Derek and Stella

A thriller starts in the mind. All good crimes do. All crimes do. They start with a thought. Oh I can hear you argue. There are crimes of passion where the person is out of their mind. They don’t know what they are doing and suddenly, someone is dead. But all of that started with a single thought. Who is to say how long a thought is and how much responsibility it holds? And how come at that moment he was completely out of control? Why couldn’t she hold back her inclinations?

Because at some point, some place in time, there was a thought. A thought of something she could not let go of. Like a seed, it was planted. Later, it popped out of the dirt when she thought of it once more. She started looking at it, letting in light, nourishing it with water until it was grown and healthy, overtaking other, more healthy thoughts. She made excuses for not pushing it away. Vines grew and twisted ’round her arteries and synapses.
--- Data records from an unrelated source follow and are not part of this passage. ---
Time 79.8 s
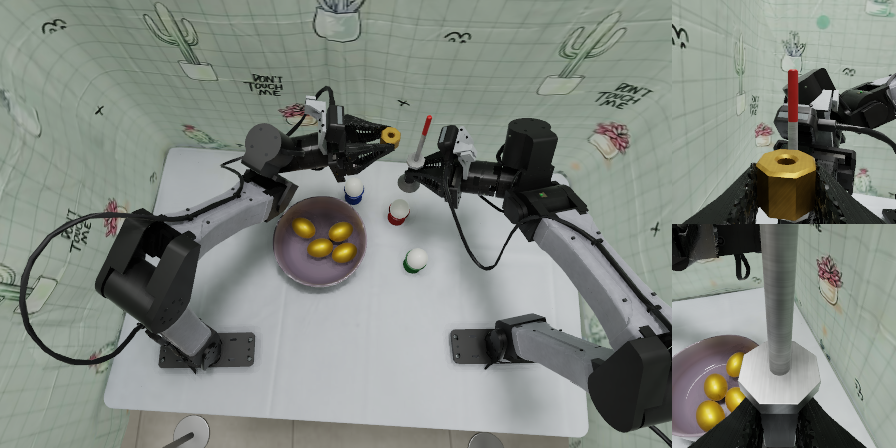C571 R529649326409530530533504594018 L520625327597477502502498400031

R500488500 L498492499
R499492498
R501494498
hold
She built a flower box, and made a place for it on the mantel, so she could look at it as she sat in the drawing room.

Overfed and demanding, the thought consumed her.
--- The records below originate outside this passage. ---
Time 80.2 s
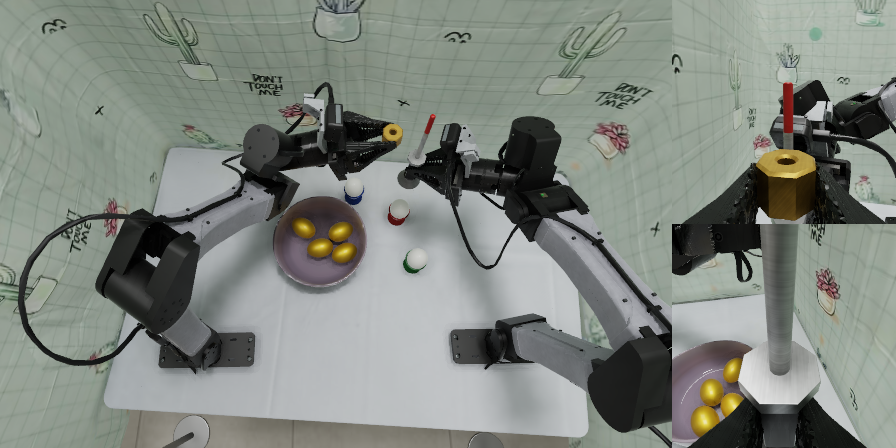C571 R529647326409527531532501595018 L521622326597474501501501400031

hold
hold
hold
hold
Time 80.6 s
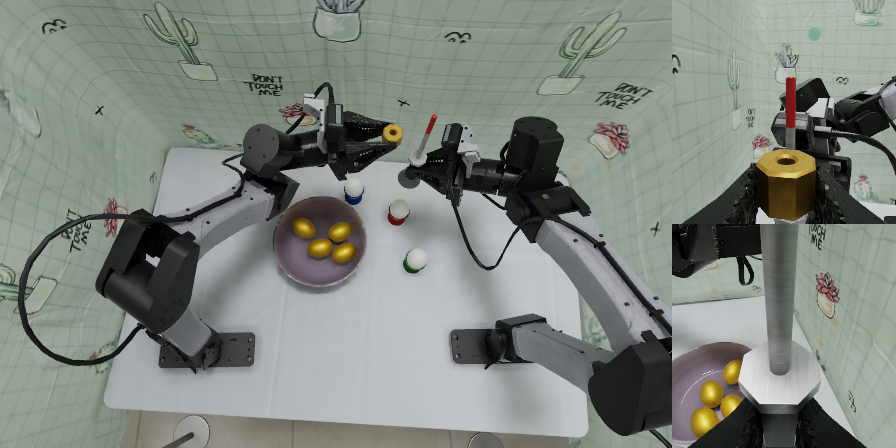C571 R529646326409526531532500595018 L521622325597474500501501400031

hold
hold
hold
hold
In this same way, the plan of Derek Daniels started. By this time though, Derek could not put his finger on when or why. By now, the all-consuming idea was bigger than he was, a life of its own, getting up and out and walking around. Everyone could see it. At work, at school, at home. He married Stella because of A Streetcar Named Desire. She used it to her advantage and pulled him in. She had three children, nearly grown.

Stella complained and harrangued until Derek had enough. He said goodbye, took the suitcase he came in with three years previous, and walked. No hard feelings where she was concerned. She was a gas and it was great fun. But he was done with it when she got unhappy with him and tired of him. There was no point.

On his way out the door he walked through the kitchen, grabbing a single pot from the elaborate hanging from the ceiling. He got into his car, the one still only in his name, and took off for the upper peninsula of Michigan, and a stretch of land Stella knew nothing about. Not that she would come after him anyway. She was tired of him and he was tired of her. He had no relationship with her children beyond an occasional evening meal. He had always stayed at arms length from them.